Хозяин наклонился над ним.

— Может быть, как-нибудь доедем до стадиона, Дзужеппе, — просительно сказал он. — Сегодня финальный матч.

Пульс уже выравнивается.

Мы приехали к началу второго тайма.

Наша команда проигрывала. Гвидо трясущимися руками помог мне переодеться. Я вышел на поле.

В этот день Джузеппе превзошел себя. Я играл так, как не играл никогда в жизни. После второго гола в ворота “Броксов” зрители вскочили на ноги. Говорят, рев болельщиков был слышен за много миль от стадиона!

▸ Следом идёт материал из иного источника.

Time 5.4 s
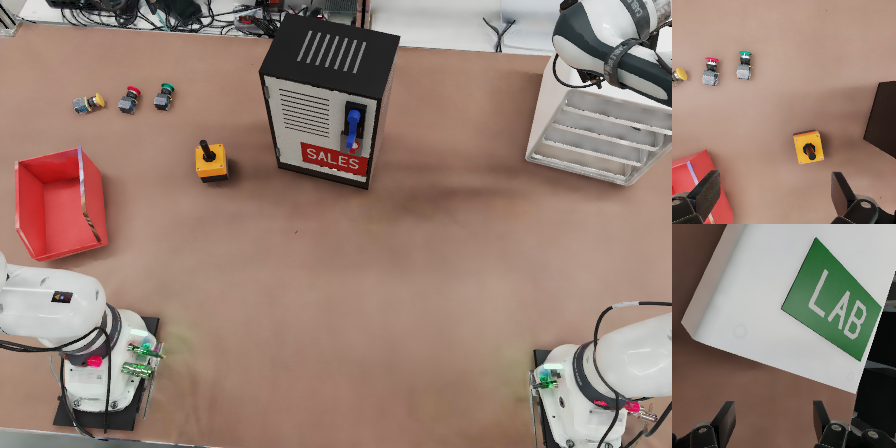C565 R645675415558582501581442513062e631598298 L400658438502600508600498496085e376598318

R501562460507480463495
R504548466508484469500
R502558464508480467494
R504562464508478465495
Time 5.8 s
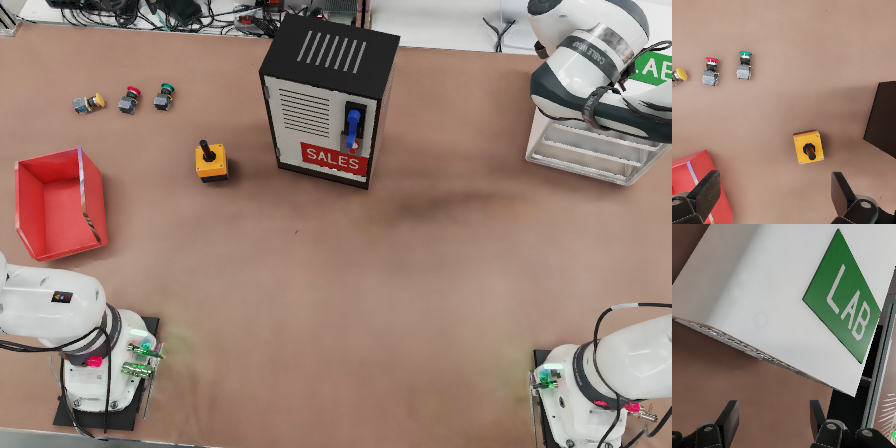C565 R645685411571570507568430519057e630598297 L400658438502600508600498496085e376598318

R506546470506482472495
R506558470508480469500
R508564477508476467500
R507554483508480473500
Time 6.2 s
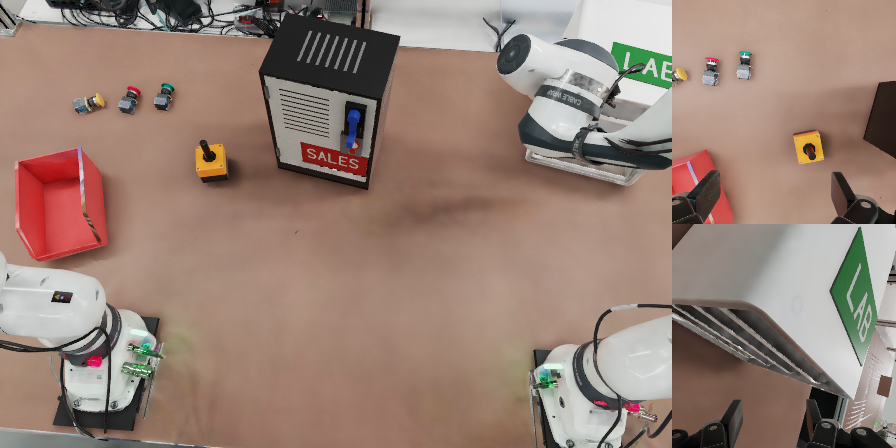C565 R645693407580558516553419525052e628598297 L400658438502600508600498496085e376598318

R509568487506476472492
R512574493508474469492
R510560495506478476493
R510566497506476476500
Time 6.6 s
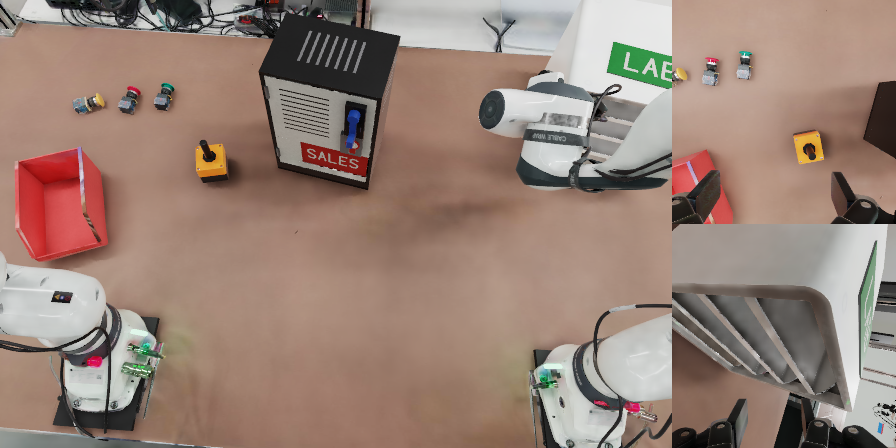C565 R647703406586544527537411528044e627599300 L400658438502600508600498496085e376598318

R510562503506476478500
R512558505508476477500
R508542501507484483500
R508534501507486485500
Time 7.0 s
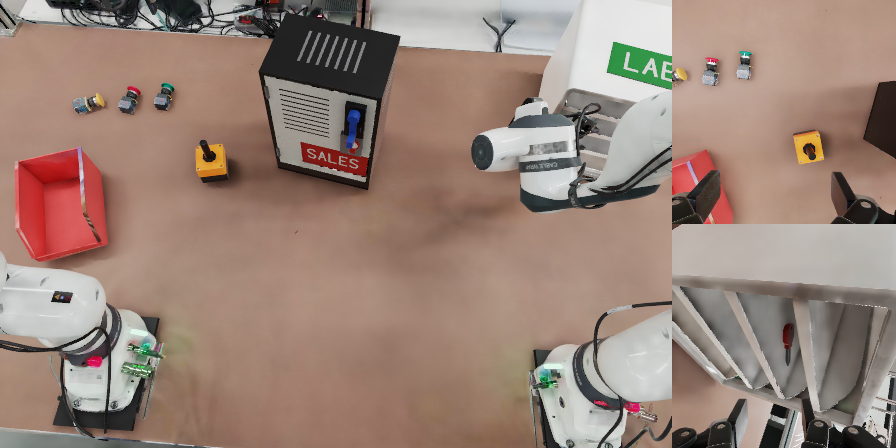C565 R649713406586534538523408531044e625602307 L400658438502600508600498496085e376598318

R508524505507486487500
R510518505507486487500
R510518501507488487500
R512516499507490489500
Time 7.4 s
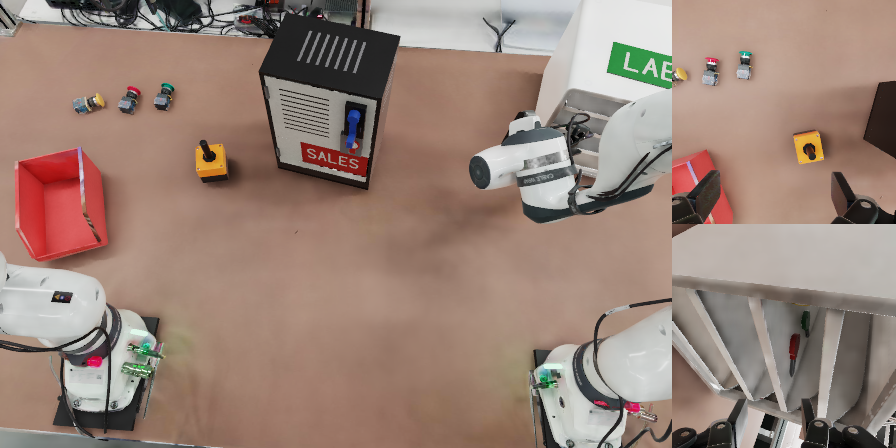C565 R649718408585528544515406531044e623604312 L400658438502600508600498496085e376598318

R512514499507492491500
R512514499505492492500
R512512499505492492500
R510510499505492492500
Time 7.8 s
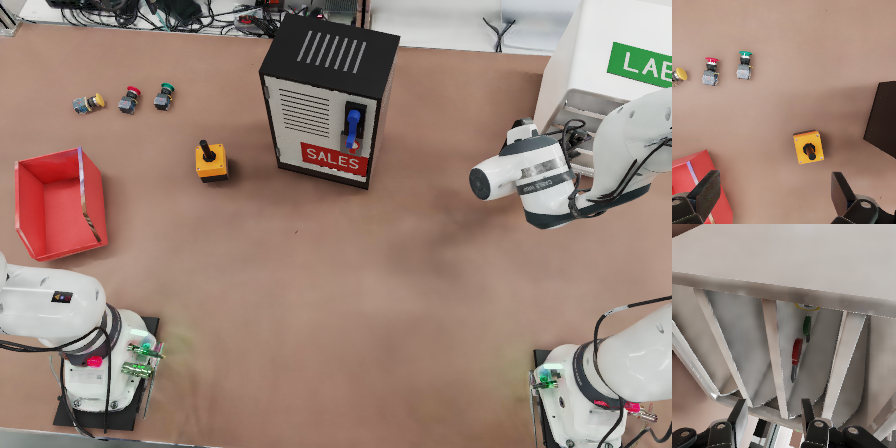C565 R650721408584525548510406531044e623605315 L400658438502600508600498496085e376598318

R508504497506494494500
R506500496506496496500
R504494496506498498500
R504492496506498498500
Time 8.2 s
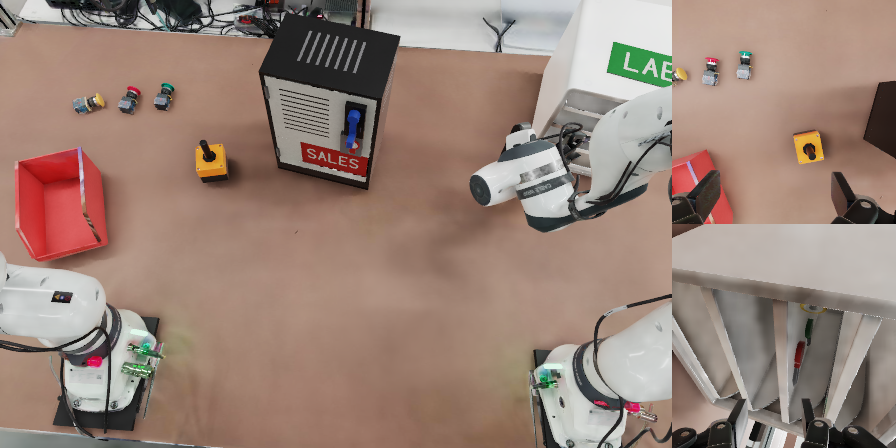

А я не останавливался. Я повел мяч между двух защитников “Броксов” и с угла штрафной площадки загнал третий мяч под перекладину.

И вдруг я почувствовал такую тоску… Господи, до сих пор сжимается сердце, когда я вспоминаю об этом. Я весь как-то сразу обмяк и, кажется, сразу догадался, в чем дело.

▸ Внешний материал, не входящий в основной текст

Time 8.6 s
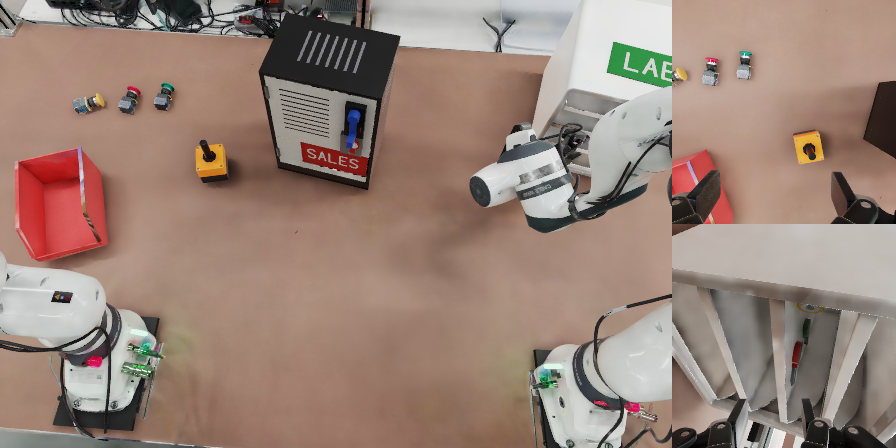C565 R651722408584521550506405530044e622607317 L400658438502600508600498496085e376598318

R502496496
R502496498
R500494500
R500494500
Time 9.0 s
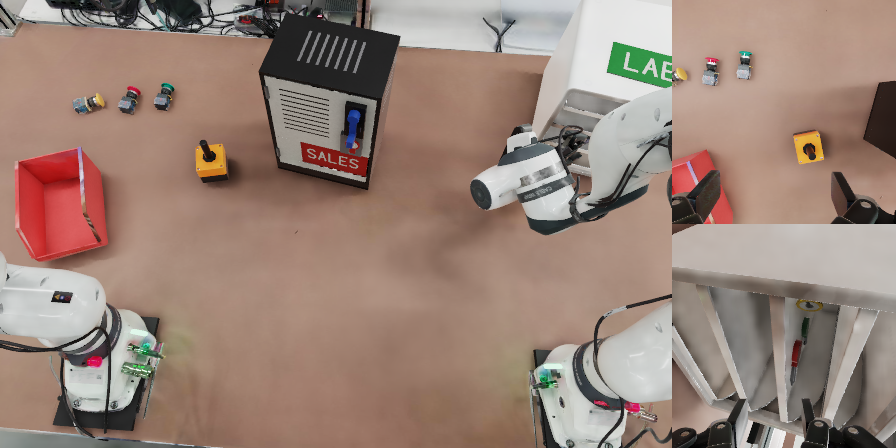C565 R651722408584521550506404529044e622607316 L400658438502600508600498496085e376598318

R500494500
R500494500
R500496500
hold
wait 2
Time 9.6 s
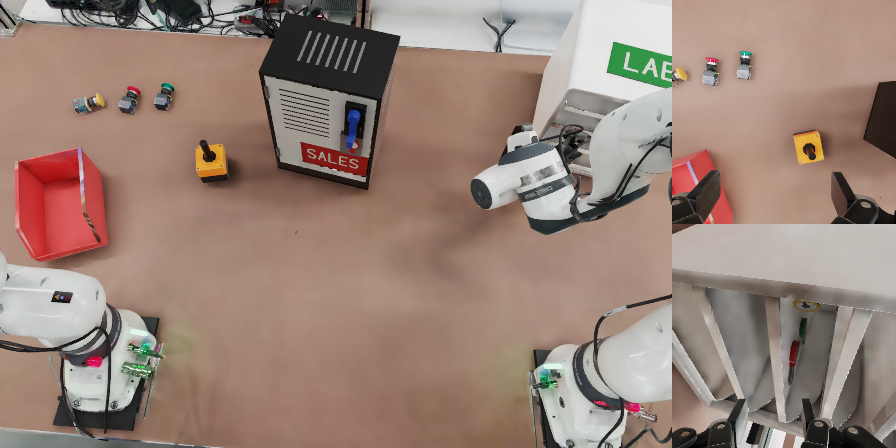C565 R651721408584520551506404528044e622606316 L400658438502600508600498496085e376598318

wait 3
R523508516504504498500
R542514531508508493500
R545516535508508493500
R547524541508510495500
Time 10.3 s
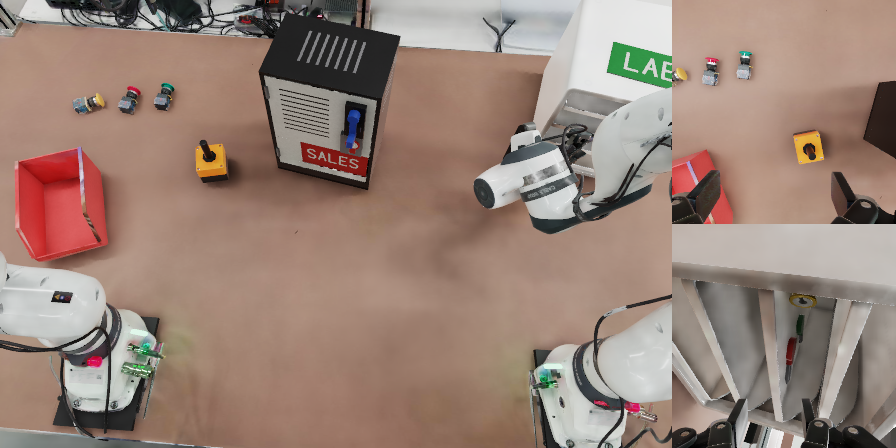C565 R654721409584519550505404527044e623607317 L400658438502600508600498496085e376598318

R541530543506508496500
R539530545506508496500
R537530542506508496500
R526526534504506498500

Я посмотрел на трибуны. Вокруг того места, где обычно сидели хозяин с Джузеппе, столпились люди, они загораживали от меня Джузеппе, но я знал, что, когда они разойдутся, я не увижу его больше.

Этот матч я кое-как доиграл. Мы стали чемпионами.

На следующий день газеты, захлебываясь от восторга, описывали подробности матча, расписывали подвиги Санто ди Чавеса, вырвавшего победу у “Броксов”, а в конце там была и такая фраза: “О напряженности матча свидетельствует и то, что один зритель умер прямо на трибуне от разрыва сердца, не перенеся огорчения после третьего гола в ворота “Броксов”.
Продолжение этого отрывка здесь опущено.